There are those who would call me.....Tuffy?

     Karl Derrick Rhodes, an outfielder for Western Hills High School of Cincinnati, Ohio, was drafted in the 3rd round (#68 overall) of the 1986 June draft by the Houston Astros.  Swift on the bases, but not overwhelming of power.  Karl was chosen to help out with Houston's youth movement of the late 80s and early 90s.  The team had high hopes for Karl, along with the likes of Gerald Young, Eric Anthony, Cameron Drew, Ken Caminiti, Craig Biggio & Kenny Lofton.  Some would fulfill those hopes, others not so much.

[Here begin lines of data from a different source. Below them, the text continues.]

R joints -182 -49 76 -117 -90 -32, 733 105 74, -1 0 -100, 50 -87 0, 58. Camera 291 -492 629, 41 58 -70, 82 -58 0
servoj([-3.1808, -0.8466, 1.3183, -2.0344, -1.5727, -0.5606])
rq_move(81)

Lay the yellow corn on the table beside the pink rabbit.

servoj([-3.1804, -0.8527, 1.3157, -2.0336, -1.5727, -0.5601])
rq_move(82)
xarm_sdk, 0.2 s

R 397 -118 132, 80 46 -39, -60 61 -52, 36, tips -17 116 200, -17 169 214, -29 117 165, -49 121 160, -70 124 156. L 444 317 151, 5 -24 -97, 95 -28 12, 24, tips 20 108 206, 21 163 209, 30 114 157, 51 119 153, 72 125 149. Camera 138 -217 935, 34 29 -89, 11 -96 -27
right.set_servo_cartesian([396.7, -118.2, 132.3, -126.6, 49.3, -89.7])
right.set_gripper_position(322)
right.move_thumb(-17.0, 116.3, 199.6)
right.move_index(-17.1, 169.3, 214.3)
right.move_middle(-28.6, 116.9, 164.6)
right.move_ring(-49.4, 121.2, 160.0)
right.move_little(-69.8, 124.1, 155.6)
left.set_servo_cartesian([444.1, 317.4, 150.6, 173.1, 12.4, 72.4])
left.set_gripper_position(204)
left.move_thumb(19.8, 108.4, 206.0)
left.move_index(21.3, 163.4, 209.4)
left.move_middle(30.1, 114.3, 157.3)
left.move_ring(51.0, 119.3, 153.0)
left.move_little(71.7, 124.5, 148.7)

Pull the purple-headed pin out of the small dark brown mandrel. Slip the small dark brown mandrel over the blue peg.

     Here is Tuffy's first baseball card, from the 1987 ProCards Asheville Tourists set.  Skinny 18 year old kid, drafted for his speed more than anything else.  Those stats don't look too bad for someone straight out of high school.

  


     For whatever reason, despite Karl having been nicknamed "Tuffy" years before making it in pro baseball, it wasn't until his infamous 3-HR perfomance with the Cubs that he would be listed as "Tuffy Rhodes" on a baseball card. I guess "Tuffy" was just easier for the Japanese to pronounce than "Karl", as he's listed as Tuffy on all of his Japanese issue cards.